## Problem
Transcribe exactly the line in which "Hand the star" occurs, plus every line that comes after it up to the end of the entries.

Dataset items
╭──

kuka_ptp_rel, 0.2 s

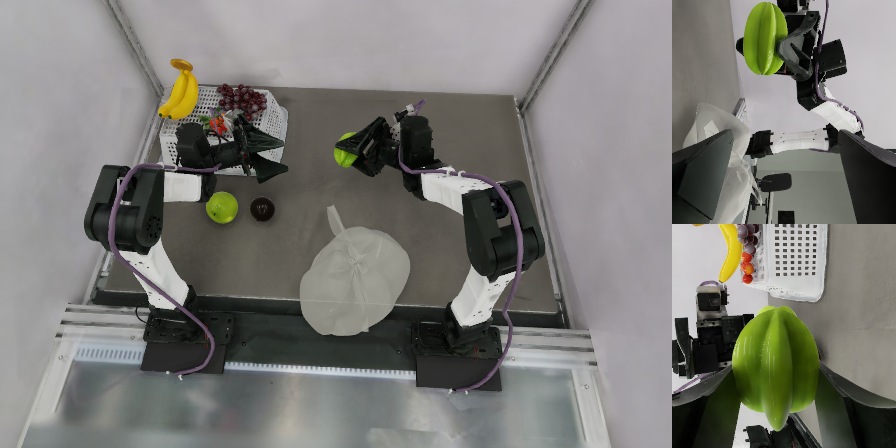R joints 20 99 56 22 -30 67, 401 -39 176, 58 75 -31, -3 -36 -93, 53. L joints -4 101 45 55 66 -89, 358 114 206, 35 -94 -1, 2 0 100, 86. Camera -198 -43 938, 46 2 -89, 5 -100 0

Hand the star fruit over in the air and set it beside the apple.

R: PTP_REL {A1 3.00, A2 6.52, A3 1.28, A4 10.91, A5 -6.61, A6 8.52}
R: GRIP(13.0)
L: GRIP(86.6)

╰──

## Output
Hand the star fruit over in the air and set it beside the apple.

R: PTP_REL {A1 3.00, A2 6.52, A3 1.28, A4 10.91, A5 -6.61, A6 8.52}
R: GRIP(13.0)
L: GRIP(86.6)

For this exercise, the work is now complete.